Solution to Problem 3

Congratulations to this week's winners

Kevin Bourrillion, Jon Dickmann,
Robert Krause, Daniel Reeves.

who will share the prize of $5.00. (Hey, it's a buck and quarter more than you had yesterday!)

There were 17 solutions received. Correct solutions were also received from Joshua Beenders, Dan Bradshaw, Jennifer Chong, John Dahlstrom, Jeff Decker, Mike Fitzpatrick, Mike Lepley, Steven Noto, Matt Rickert, Joshua McMinn, Tyler Scarlata and two from Math Department faculty! (They can play, but they can't win!)

The answer is: The cook got (at least) 4003 cows!

Some of you recognized the Chinese Remainder Theorem at work. Most solutions consisted of checking one number after another for the right conditions. A bit of preparation makes that task much less daunting. The following explanation is an amalgam of various solutions received.

Let n denote the number of cows in the herd. Then n leaves a remainder of 3 upon division by 25, a remainder of 7 upon division by 18, and a remainder of 10 upon division by 11. A common notation for this is

(1) n=3(mod 25)
(2) n=7(mod 18)
(3) n=10(mod11)

Let's start with the first equation. It gives as possible values of n the numbers 28, 53, 78,103,... The second equation says that n is 7 more than a multiple of 18, and so, since all multiples of 18 are even, n must be odd. This allows us to eliminate half of the possibilities from our first list; in particular, n is one of the numbers 53, 103, 153,... You quickly see that 153 satisfies both conditions (1) and (3). It follows that any other solution must be 153 more than a multiple of 275 (275 = 11x25). So

n = 153 + 275k, for some positive integer k.
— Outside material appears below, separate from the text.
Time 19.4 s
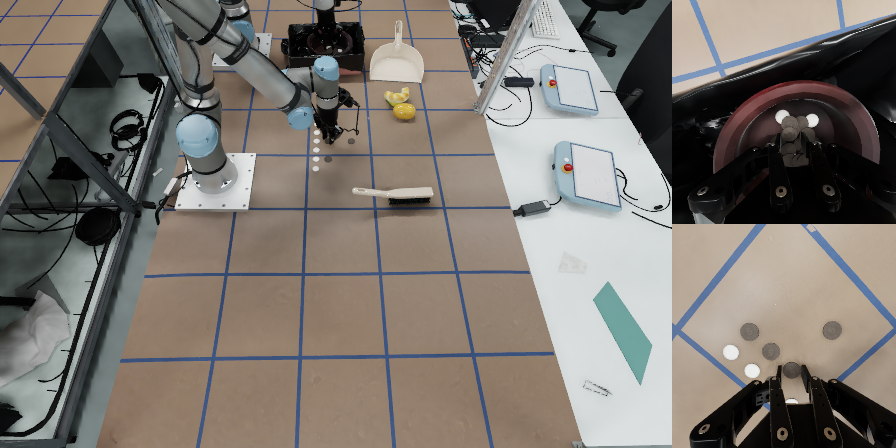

Now look at the second condition. It gives us that n - 7 = 146 + 275k is divisible by 18. Factoring out as many 18's as we can, we get 146 + 275k = 18(8 + 15k) + (7 + 5k). Since the left hand side is divisible by 18, then 7 + 5k must be divisible by 18, too. Now you only have to check a very few numbers. The smallest possible solution is k = 14. Therefore, n = 153 + 275(14) = 4003. Of course, 4003 plus any multiple of 4950 (4950 = 25x18x10) will satisfy the three conditions just as well. But since a herd of 4003 cattle is already pretty big (in fact, it's huge!) it's safe to assume that this smallest solution is probably the right number.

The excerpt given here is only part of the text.